- You may hear "Whistle While You Work" sung by Adriana Caselotti in 1937 Here on ucsb.edu
- You may hear "Whistle While You Work" interpreted by Shep Fields and his Rippling Rhythm Orchestra with John Serry Sr in 1937 Here on Archive.org

= Whistle While You Work =

Song from Snow White, 1937 Disney film

"Whistle While You Work" is a song with music written by Frank Churchill and lyrics written by Larry Morey for the 1937 animated Disney film Snow White and the Seven Dwarfs. It was performed in the film by voice actress Adriana Caselotti as Snow White. It was also featured in the 1979 stage adaptation. A rewritten version appears in the 2025 live-action remake of the original film, performed by Rachel Zegler as the titular character, along with the Seven magical beings. (Note: The characters are not referred to as "dwarfs" in the film. The term "magical beings" was used in promotion.)

==Covers and parodies==

- Shep Fields collaborated with John Serry Sr. to record the song for Bluebird Records in 1937.
- The song is whistled by one of the toys created by Mr.

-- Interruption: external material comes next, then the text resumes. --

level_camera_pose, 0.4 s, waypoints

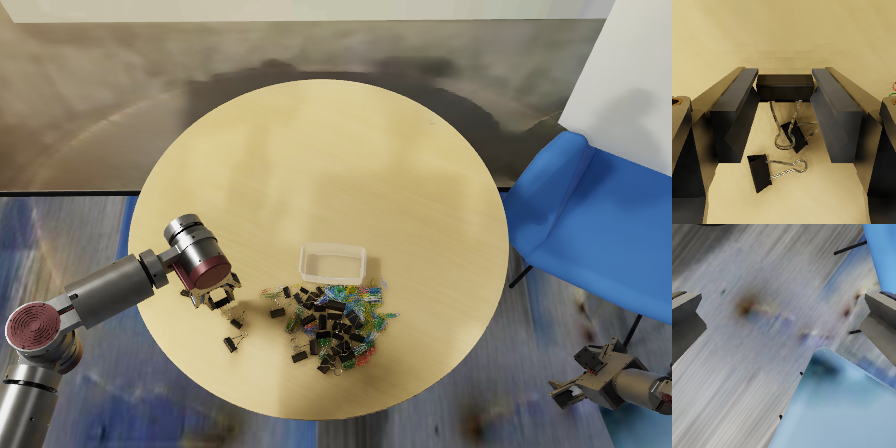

Poppins, played by Donald Meek, in the 1938 film You Can't Take It With You.
- The song was covered in the form of rock-and-roll by Alvin and the Chipmunks for their 1959 debut album Let's All Sing with The Chipmunks and would later be adapted into a musical segment on The Alvin Show in 1962.
- Louis Armstrong recorded a cover of the song for his album Disney Songs the Satchmo Way in 1968. Armstrong's cover was used in a Samsung Galaxy Note 7 commercial.
- The song was covered by The Kidsongs Kids for the Kidsongs video A Day at Camp, released in 1989.
- Sony Music included a Children's Chorus version on the 3-CD release Favorite Children's Songs in 2004.
- A children's parody version of the song often uses lyrics such as "Hitler is a jerk, Mussolini is a weenie." (Or in a more vulgar vein, "...Mussolini bit his weenie, now it doesn't squirt (or "work" in another version)!" or "...Mussolini chopped his weenie, now it doesn't work!" ) Several variants are cited in Iona and Peter Opie's survey, The Lore and Language of Schoolchildren. One variant is "Whistle While You Work. Hitler is a jerk, Mussolini is a meanie and the Japs are worse."
- The Dad's Army episode "The Deadly Attachment" contains a scene in which Private Pike sings a parody of the song mocking Hitler to a captured German officer. This prompts the prisoner to add Pike's name to a list of names for whom retribution will be sought after the war ends, after Captain Mainwaring inadvertently gives it away by exclaiming "Don't tell him, Pike!" after the prisoner asks what it is.
- Django Reinhardt and Ray Ventura et ses Collégiens recorded a version entitled "Sifflez en travaillant" in the jazz guitar and swing style, featured on the album "Intégrale Django Reinhardt Vol 7 (1937-1938)".
- NRBQ covered the song as part of the track "Medley Four" in the 1988 tribute album Stay Awake: Various Interpretations of Music from Vintage Disney Films.
- Ying Yang Twins interpolated the song in 2000's "Whistle While You Twurk".
- English singer Katy Tiz makes references to Whistle While You Work in her song and video for Whistle (While You Work It).